Anderson cannot be accused of a taboo on discussions of Marx, but she can be criticized as not having a concept of capitalism. In other words, she does not seem to see that the traumatic event of the industrial revolution, which would place more and more workers under the control of the firm, was in some sense already part and parcel of the wage relation. Not to be too teleological but real subsumption follows formal subsumption. More to the point her focus on "private government" as government, as a system of regulations and authority, overlooks the extent to which the economic imperatives of capital function even without any institution to govern.

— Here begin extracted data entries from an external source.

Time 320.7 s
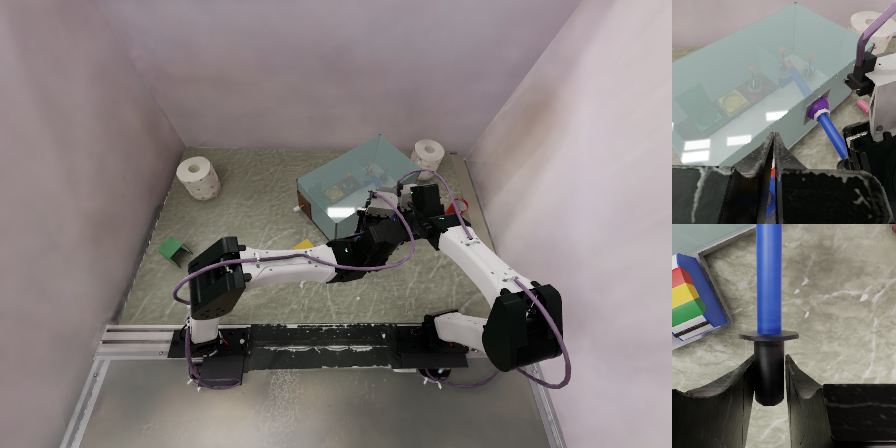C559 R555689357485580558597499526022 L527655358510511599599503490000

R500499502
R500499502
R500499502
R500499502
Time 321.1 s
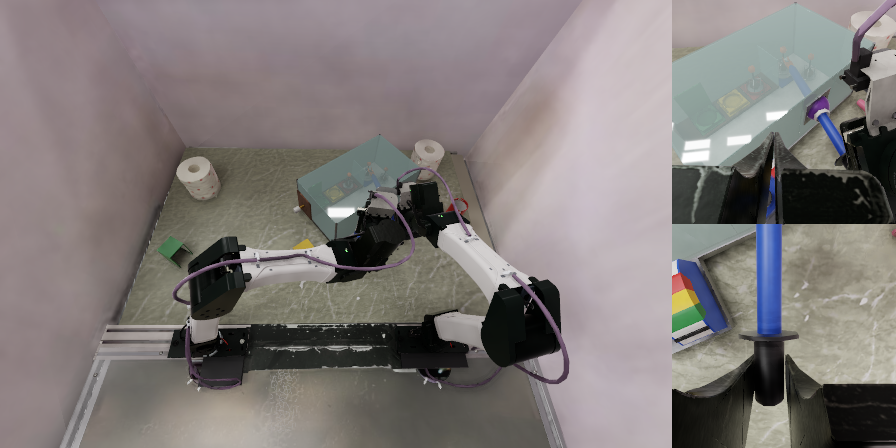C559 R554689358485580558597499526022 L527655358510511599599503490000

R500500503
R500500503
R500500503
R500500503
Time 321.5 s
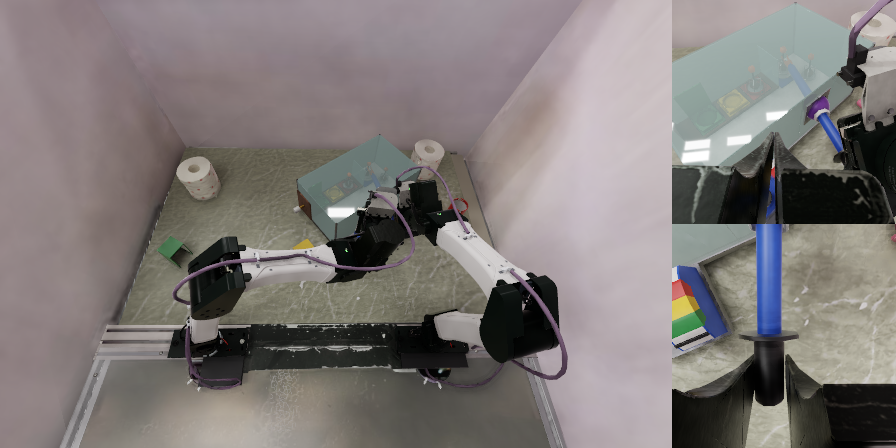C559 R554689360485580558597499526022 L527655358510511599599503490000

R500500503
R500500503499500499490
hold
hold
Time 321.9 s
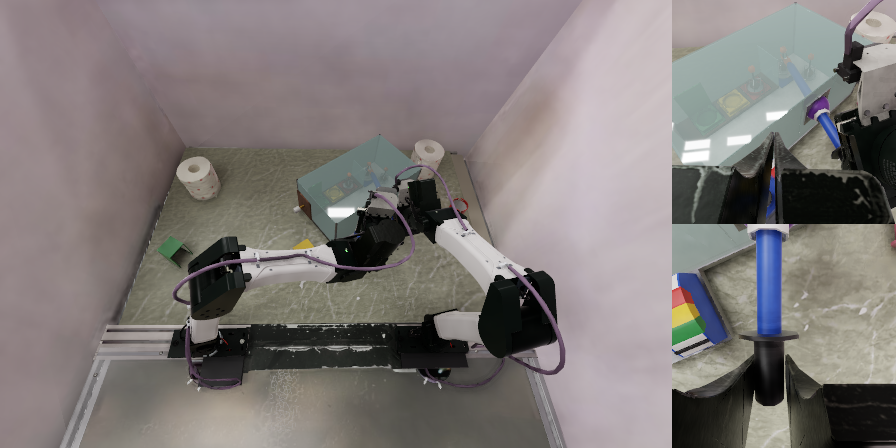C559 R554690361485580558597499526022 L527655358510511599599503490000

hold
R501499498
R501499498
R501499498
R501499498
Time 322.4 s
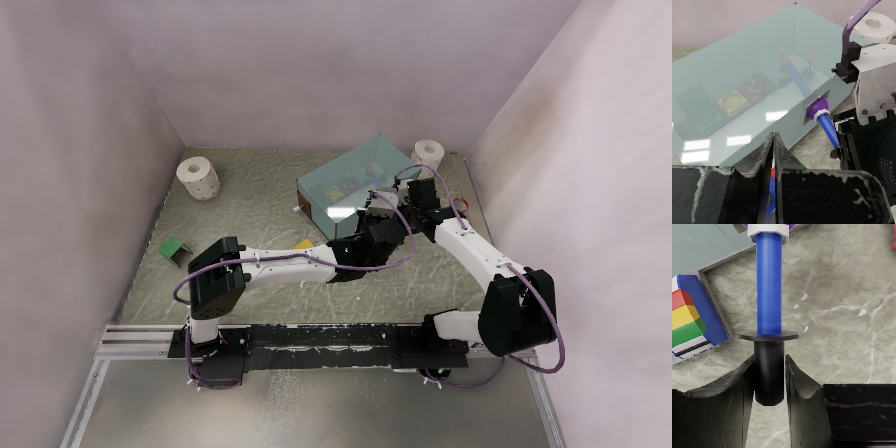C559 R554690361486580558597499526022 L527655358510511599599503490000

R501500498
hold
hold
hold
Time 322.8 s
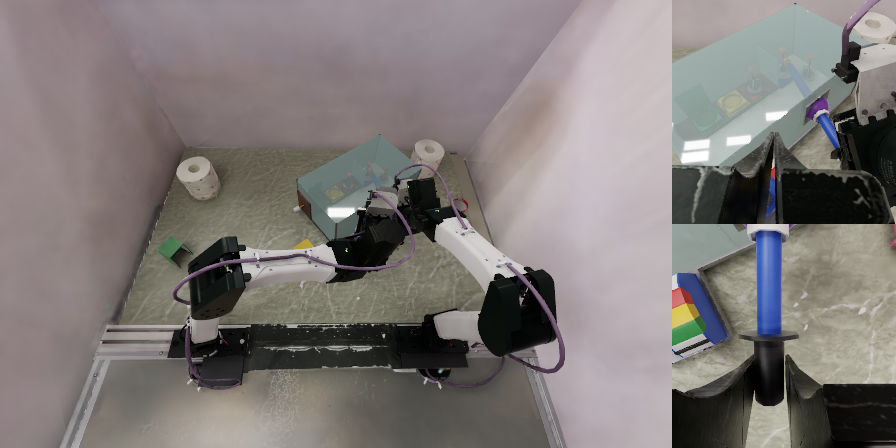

It is not just that corporations function as private governments ruling over individuals' actions on and off the factory (or office) floor, controlling bathroom breaks and firing people for facebook posts, but this imperative of maximizing profit exceeds the control of any employer, large or small, and acts as a form of control that is all the more pervasive because it cannot be localized with a given form. Corporations are not little "communist dictatorships," whatever rhetorical force one wants to gain from that phrase, but are integral parts of actually existing capitalism. As Marx writes describing the dialectic of control and independence in capitalism,

"The same bourgeois consciousness which celebrates the division of labour in the workshop, the lifelong annexation of the worker to partial operation, and his complete subjection to capital, as an organization of labour that increases its productive power, denounces with equal vigour every conscious attempt to control and regulate the process of production socially as an inroad upon such sacred things as the rights of property, freedom and the self-determining ‘genius’ of the individual capitalist."

The control that makes the corporation seem like a private "communist dictatorship" is not some exception or aberration with respect to its freedom and independence but is the realization of the competition that underlies that freedom. This is true regardless of technology or size. In other words, even today's independent contractor is less a free individual than a human capital of one, forced to maximize his or her earning potential in every situation. A similar point could be made with respect to Anderson's second question, why does the image of the free and independent producer linger long after its historical expiration date. Anderson sees this as a kind of "institutional hemiagnosia" a failure to move beyond the market, beyond the initial terms of the labor contract to its execution. I would call this ideology pure and simple--a justification of the brutality of existing conditions through their idealization. 

Which is not to say her book is not worth reading, or that the entry of political philosophy into the factory floor is unwelcome. At least someone is paying attention to the vast terrain of unfreedom at the heart of a supposed free society.